One thing to note is that people typically append to the end of the tag cloud, rather than refining or removing any of the existing tags. If we want any refinement of the tags, we may need to create a separate task for this.

The first tagger seems to add more tags than subsequent taggers: 5.7 tags for the first tagger compared to 3.1 for subsequent taggers. If we throw out versions that were rejected, and take the average number of tags added in each iteration, we get: 5.7, 3.7, 5, 2.6, 2.3, 2.5. If we squint enough, we might convince ourselves that these numbers go down, presumably because it becomes increasingly difficult to find new tags.

At first, I was temped to say that people invest the same amount of effort on each task, but their effort yields fewer tags on later iterations. However, the time spent on task seems to go down after each iteration (except the first): 133.3, 175.4, 171.7, 121, 96.1, 91. Of course, this doesn’t mean that people are expending less mental energy on later iterations — perhaps they are spending less time looking at the webpage, since the tags do a good job of telling them what to expect there.

This experiment raises an interesting question about iteration — since people add more tags on the first iteration, maybe we should be showing everyone a blank slate. We would probably get duplicate tags this way, but if we remove the duplicates, will we have more remaining tags than we get in the iterative version?

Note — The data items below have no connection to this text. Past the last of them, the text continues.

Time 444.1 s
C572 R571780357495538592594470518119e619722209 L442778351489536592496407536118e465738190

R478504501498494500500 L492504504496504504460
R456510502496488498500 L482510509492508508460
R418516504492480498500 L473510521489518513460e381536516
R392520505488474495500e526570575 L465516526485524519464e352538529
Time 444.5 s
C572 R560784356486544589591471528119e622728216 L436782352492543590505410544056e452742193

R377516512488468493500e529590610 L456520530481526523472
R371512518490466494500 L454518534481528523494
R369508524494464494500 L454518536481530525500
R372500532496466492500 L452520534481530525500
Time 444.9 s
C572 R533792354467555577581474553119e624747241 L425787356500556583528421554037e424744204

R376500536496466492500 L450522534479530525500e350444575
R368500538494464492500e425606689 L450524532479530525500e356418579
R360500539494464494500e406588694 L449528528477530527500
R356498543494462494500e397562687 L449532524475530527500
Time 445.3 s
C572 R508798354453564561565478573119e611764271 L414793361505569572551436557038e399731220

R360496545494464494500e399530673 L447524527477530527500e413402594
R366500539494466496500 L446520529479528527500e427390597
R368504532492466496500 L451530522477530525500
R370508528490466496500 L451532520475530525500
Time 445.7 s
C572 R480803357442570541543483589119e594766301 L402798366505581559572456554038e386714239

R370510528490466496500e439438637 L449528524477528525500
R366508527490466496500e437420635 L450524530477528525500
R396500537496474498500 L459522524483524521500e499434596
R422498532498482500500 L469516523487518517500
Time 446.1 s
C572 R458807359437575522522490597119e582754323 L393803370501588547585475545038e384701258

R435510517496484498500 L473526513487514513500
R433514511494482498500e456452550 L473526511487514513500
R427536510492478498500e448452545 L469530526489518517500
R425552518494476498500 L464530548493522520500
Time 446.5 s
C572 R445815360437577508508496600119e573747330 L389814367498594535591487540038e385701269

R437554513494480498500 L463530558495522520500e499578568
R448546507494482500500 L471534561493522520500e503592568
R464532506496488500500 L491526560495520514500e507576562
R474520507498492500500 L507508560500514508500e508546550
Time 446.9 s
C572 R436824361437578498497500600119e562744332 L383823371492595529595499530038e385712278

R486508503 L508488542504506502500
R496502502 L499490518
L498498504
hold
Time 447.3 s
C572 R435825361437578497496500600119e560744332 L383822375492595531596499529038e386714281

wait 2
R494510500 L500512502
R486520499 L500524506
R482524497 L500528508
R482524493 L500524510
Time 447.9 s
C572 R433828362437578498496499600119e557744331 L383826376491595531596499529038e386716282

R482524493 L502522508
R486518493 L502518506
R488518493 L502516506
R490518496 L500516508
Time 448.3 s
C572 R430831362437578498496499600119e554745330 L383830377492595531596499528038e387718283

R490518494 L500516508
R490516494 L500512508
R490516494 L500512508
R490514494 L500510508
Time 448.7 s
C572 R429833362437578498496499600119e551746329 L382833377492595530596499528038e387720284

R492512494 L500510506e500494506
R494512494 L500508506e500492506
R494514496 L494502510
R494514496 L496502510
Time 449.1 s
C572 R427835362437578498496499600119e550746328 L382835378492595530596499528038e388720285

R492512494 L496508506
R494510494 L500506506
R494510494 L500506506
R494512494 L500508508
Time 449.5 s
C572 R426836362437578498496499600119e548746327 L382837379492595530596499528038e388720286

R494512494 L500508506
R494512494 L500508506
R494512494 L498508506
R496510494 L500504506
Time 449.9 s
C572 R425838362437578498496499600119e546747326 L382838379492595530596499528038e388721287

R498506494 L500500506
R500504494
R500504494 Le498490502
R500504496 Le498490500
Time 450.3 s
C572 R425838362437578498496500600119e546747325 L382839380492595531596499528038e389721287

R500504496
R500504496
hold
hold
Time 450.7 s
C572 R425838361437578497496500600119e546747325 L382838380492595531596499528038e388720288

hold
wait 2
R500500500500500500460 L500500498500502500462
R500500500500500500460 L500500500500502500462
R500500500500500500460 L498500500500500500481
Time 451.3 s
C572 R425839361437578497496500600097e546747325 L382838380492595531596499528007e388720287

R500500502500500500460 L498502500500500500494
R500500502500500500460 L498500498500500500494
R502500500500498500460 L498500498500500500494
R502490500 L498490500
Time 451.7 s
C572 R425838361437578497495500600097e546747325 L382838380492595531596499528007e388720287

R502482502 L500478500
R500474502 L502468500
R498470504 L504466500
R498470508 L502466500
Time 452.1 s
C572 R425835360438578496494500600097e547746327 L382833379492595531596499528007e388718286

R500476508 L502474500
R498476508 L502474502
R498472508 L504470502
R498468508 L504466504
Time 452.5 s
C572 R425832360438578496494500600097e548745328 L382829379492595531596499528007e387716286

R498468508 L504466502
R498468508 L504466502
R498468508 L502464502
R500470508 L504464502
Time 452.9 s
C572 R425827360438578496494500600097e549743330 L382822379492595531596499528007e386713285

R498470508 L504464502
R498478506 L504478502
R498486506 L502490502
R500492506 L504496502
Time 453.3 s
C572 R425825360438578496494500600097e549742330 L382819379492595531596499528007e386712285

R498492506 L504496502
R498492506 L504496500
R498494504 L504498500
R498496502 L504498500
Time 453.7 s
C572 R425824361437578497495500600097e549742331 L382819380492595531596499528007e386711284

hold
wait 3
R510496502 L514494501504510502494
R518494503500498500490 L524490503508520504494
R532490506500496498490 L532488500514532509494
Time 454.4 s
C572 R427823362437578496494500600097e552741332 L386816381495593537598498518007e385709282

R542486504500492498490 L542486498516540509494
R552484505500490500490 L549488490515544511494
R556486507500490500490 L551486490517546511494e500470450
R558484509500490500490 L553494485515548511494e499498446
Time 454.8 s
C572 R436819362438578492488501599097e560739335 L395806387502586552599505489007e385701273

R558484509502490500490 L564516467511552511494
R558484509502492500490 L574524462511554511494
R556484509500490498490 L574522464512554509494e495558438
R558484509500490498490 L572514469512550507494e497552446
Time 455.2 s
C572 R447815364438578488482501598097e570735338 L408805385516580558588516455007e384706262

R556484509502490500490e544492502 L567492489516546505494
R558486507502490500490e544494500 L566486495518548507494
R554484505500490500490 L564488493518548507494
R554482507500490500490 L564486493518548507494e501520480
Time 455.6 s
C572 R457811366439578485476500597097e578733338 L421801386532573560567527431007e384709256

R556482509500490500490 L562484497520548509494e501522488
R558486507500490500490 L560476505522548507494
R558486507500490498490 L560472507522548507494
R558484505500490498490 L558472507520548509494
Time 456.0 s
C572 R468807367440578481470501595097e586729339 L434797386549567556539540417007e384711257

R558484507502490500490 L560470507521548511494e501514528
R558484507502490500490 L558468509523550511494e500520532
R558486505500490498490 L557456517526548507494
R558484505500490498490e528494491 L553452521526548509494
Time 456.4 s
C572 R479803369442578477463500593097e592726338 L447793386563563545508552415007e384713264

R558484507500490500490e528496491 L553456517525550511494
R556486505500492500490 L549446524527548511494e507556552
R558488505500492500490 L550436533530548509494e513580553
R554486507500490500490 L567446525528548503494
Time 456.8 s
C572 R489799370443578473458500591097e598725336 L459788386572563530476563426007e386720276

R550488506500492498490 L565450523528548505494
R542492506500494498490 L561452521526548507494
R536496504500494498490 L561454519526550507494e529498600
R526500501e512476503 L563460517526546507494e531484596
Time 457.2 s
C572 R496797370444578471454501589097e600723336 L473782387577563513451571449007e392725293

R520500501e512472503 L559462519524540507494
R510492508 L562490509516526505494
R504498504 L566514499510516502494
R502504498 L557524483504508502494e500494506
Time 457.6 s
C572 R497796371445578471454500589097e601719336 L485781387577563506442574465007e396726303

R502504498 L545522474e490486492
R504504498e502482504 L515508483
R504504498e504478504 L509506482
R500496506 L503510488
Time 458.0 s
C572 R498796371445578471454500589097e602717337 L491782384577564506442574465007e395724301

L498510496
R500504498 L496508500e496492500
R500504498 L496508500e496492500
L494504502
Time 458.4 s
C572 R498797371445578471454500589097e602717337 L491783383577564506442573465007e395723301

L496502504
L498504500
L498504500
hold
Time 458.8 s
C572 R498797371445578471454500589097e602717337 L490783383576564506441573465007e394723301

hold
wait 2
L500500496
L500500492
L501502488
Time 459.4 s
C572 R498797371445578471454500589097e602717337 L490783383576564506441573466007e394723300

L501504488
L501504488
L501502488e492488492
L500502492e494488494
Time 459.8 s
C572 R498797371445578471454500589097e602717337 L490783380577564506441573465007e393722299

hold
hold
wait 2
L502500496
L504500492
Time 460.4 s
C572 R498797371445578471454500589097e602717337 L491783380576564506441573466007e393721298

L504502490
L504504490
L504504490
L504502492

Of course, this question existed in the previous summary writing experiments as well, but it might be easier to test with the tag cloud generation experiments, since we can more-or-less quantify the amount of contribution in each iteration.

The real hope of iteration is that people are able to use previous people’s work as a jumping off point to spur their creativity, and at the same time limit their creativity by showing them what has already been done. However, this jumping-off-point may also stifle creativity by acting as a powerful suggestion about the direction that the tag cloud should take. Ultimately both points of view are probably true, and the optimal Human Computation Algorithm for generating tag clouds must benefit from both.